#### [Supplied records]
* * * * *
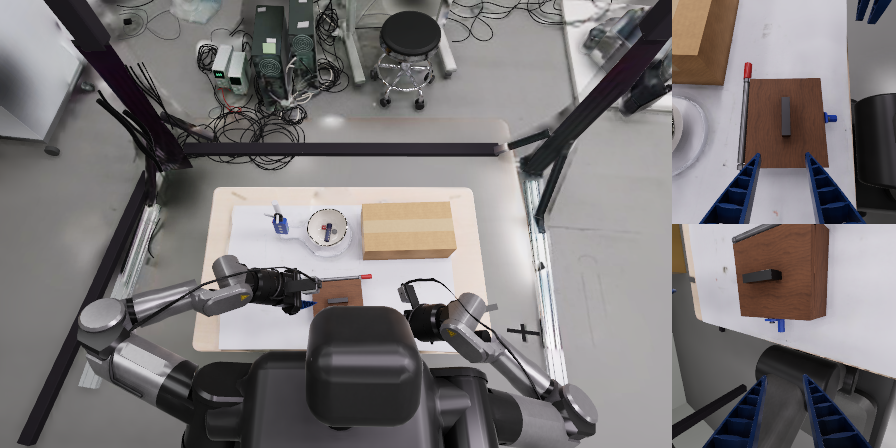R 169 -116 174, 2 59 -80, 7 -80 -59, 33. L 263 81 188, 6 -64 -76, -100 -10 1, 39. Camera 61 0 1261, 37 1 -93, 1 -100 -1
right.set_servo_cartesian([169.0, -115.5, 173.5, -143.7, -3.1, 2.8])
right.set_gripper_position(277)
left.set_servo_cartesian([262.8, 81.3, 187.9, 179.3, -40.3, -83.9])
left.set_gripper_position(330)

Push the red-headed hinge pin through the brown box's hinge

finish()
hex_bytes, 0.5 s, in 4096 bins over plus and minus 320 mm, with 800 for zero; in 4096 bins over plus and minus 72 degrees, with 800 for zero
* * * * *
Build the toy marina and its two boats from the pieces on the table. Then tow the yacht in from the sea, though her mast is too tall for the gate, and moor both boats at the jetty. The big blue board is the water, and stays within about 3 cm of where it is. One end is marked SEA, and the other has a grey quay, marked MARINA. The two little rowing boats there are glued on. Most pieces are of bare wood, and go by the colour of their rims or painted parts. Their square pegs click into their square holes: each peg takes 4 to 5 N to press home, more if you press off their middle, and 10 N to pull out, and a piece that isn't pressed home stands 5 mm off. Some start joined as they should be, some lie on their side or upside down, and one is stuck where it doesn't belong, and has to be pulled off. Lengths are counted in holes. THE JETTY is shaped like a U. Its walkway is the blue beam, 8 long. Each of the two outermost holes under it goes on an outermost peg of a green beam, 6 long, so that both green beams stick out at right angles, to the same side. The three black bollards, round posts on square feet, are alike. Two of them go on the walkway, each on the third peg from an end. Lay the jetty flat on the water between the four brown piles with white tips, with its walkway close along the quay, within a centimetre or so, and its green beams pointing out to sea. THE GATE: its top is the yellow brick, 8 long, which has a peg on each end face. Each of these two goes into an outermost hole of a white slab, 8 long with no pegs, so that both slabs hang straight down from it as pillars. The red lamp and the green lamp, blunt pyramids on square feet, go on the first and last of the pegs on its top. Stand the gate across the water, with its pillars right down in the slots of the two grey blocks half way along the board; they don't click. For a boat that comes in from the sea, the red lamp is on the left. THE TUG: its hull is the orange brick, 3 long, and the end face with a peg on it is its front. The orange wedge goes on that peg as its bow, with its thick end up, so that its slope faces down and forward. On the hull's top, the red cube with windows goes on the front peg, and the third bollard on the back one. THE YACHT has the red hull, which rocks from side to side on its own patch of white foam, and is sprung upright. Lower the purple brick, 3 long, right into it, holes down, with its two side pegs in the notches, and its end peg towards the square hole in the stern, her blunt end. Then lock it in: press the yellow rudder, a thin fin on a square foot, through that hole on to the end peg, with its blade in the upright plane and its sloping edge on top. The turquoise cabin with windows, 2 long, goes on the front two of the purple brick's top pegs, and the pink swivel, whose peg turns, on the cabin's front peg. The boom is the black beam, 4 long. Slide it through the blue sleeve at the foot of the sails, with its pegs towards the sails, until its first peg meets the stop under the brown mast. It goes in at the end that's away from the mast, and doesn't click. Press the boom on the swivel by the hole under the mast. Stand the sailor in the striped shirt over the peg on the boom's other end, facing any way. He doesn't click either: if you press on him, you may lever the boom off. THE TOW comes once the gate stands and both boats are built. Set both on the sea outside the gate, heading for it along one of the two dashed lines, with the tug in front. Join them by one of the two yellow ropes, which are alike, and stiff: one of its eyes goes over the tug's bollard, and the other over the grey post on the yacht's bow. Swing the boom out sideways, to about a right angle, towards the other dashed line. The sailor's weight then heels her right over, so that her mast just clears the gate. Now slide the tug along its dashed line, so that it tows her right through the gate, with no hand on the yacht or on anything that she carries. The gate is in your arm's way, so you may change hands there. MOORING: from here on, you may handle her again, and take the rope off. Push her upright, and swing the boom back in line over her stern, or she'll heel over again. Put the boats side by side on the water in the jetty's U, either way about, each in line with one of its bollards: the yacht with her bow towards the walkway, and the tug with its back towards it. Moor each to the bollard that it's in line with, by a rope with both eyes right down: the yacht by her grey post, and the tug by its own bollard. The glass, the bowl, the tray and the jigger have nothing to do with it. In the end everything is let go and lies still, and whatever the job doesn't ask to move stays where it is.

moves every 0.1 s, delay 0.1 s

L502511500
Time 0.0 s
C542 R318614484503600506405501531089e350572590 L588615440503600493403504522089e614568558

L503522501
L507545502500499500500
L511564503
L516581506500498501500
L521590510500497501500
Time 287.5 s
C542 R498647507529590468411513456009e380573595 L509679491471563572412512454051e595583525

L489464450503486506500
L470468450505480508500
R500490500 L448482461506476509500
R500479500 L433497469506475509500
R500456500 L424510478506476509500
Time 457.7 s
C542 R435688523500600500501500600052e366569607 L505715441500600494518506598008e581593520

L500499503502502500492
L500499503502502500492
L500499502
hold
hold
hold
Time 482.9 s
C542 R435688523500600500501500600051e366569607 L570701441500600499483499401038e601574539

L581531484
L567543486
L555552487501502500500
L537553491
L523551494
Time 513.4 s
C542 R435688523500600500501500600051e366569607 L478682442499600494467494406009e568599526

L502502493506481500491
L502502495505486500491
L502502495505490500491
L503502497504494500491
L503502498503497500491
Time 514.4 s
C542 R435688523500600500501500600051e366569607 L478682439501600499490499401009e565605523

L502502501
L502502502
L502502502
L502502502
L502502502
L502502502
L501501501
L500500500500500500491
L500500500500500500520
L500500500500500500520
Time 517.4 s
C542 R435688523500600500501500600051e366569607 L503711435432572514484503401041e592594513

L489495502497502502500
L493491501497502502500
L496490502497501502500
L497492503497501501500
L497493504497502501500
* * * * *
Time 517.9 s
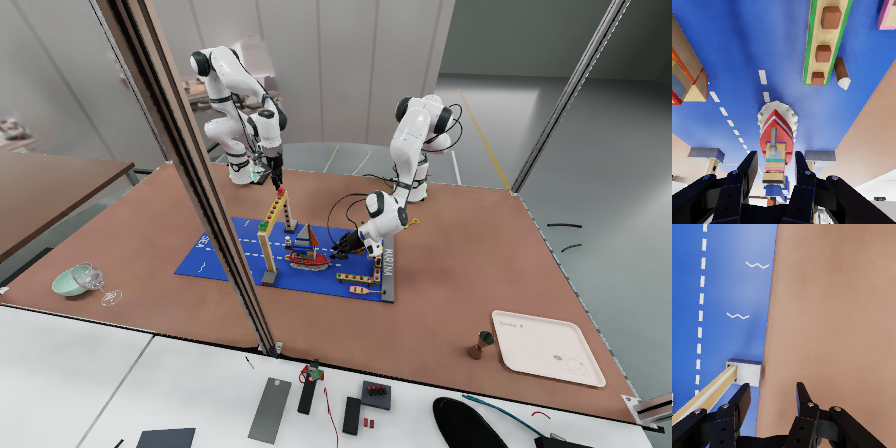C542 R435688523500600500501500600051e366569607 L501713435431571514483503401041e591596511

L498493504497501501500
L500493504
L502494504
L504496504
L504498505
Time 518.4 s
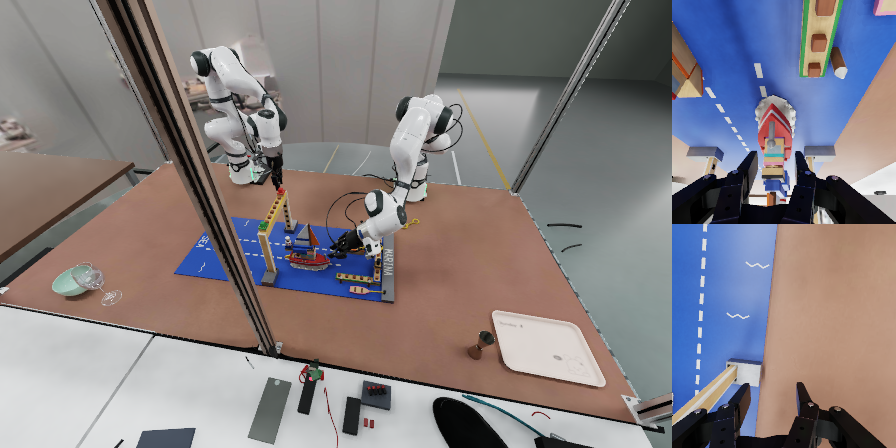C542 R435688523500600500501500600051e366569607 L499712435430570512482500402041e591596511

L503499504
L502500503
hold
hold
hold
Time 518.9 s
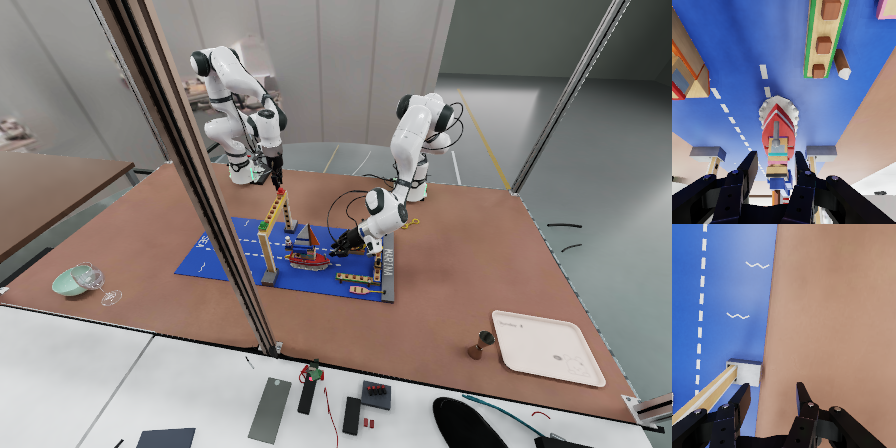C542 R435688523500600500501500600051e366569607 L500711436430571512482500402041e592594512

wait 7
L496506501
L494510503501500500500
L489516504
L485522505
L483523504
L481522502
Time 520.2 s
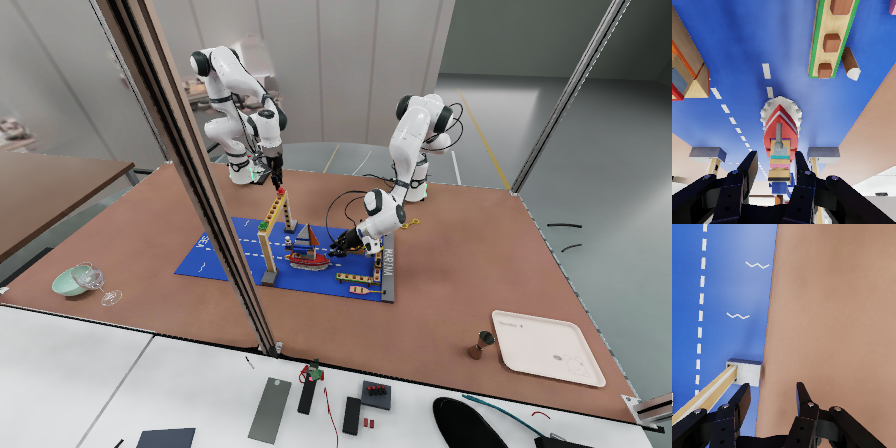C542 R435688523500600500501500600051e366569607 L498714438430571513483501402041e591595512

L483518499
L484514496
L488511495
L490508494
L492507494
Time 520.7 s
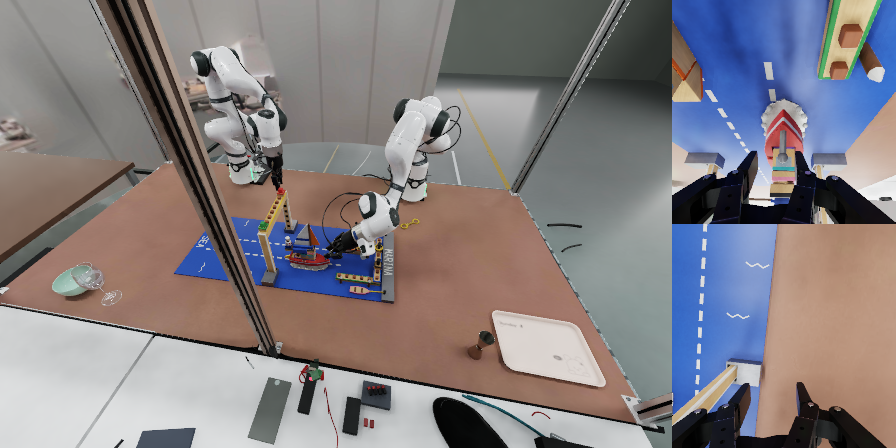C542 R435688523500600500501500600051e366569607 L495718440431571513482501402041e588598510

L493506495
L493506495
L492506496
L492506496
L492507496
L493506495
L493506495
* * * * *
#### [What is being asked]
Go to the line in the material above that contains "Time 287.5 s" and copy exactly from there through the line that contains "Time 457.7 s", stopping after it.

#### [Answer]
Time 287.5 s
C542 R498647507529590468411513456009e380573595 L509679491471563572412512454051e595583525

L489464450503486506500
L470468450505480508500
R500490500 L448482461506476509500
R500479500 L433497469506475509500
R500456500 L424510478506476509500
Time 457.7 s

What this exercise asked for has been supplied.